The vacuum melting of C103 niobium alloy is a crucial step in the production of this high-performance material. The key lies in achieving high purity and uniform composition of the ingot through a high vacuum environment and multiple melting processes, which lays the foundation for its subsequent processing and excellent performance. It enhances its strength through solid solution strengthening (Hf, Ti, Zr are incorporated into the Nb matrix) and dispersion strengthening (compounds are formed by Hf and C, O). It also possesses excellent high-temperature properties, good plasticity and weldability, making it an ideal material for manufacturing aerospace high-temperature components such as rocket engine nozzles and thrust chambers.
The melting of C103 alloy mainly adopts vacuum self-dissolution arc melting (VAR) or electron beam melting (EBM). Due to the presence of high-melting-point niobium and low-melting-point titanium and zirconium in the alloy, ensuring uniform composition is the core difficulty of the process. Preparation of electrodes: This is the preparatory stage before melting. One of the core methods is the self-dissolution electrode method, which involves first using powder metallurgy or welding methods to form a "self-dissolution electrode" with initially uniform composition from the alloy elements. For example, one process is to first sinter W, Ta, and Nb powders into an intermediate alloy, then weld Hf, Ti, and Zr plates on its surface, and finally form the self-dissolution electrode.

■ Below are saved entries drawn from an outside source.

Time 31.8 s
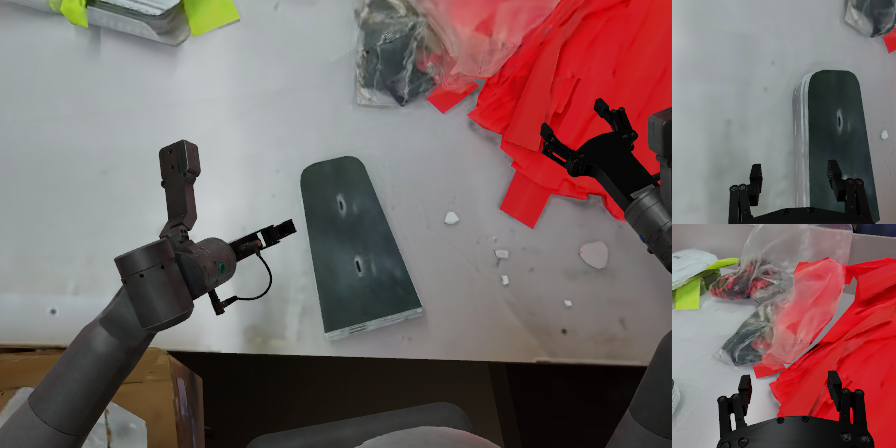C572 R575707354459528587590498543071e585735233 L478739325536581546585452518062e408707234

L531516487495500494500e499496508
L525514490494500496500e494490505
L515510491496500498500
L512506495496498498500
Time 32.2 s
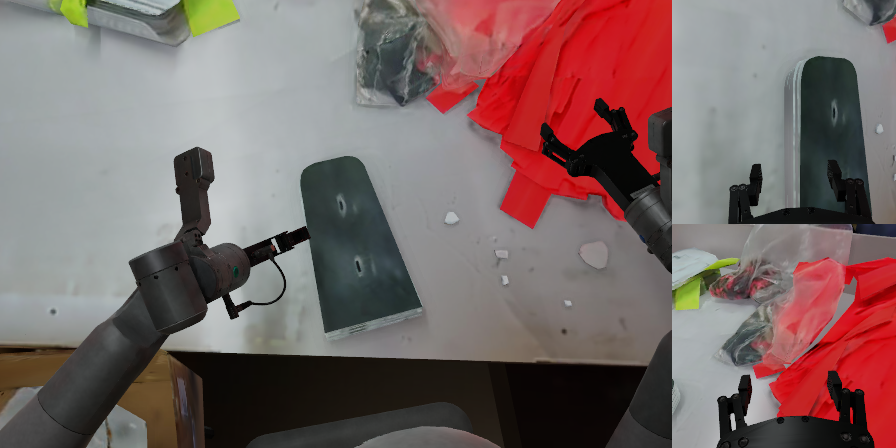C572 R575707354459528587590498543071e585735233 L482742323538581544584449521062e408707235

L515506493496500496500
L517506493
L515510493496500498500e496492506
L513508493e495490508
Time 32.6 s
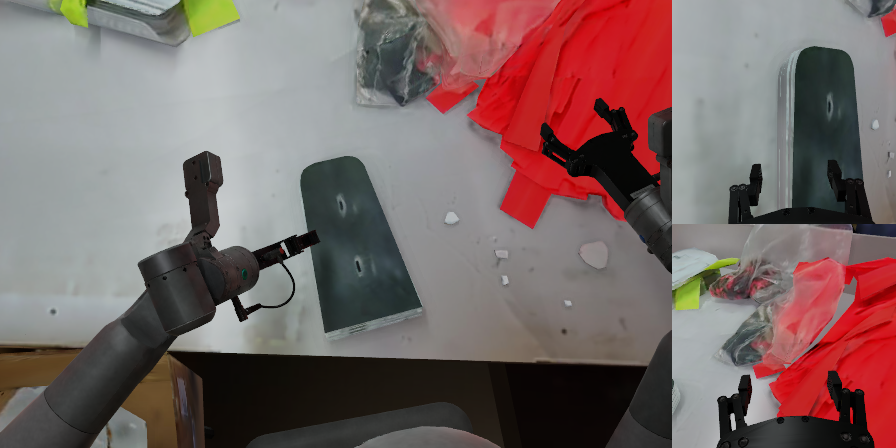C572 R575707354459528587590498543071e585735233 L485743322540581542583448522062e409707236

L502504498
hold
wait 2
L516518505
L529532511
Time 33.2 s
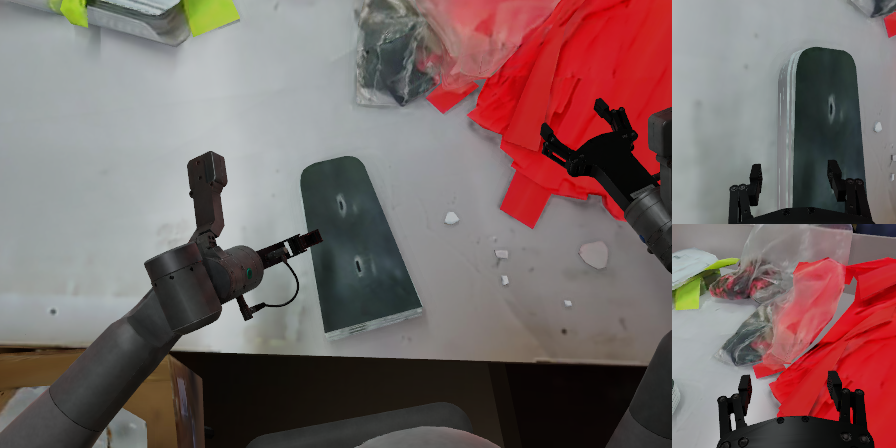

Vacuum melting involves placing the prepared electrodes into a vacuum furnace for melting. A high vacuum environment is crucial as it can effectively remove gases (such as O, N, H) and volatile impurities from the metal, preventing the alloy from oxidizing at high temperatures. Melting usually requires two to three cycles (i.e., secondary melting or tertiary melting), and each remelting process can further improve the chemical composition uniformity of the ingot and reduce segregation and defects. The ingots obtained from melting cannot be used directly. They need to undergo high-temperature homogenization treatment to eliminate casting stresses and further uniform the structure. Then, through plastic processing methods such as forging, extrusion, and rolling, the ingots are processed into the required plates, rods, tubes, or forgings. During the processing, vacuum annealing is also interspersed to eliminate work hardening and restore the plasticity of the material.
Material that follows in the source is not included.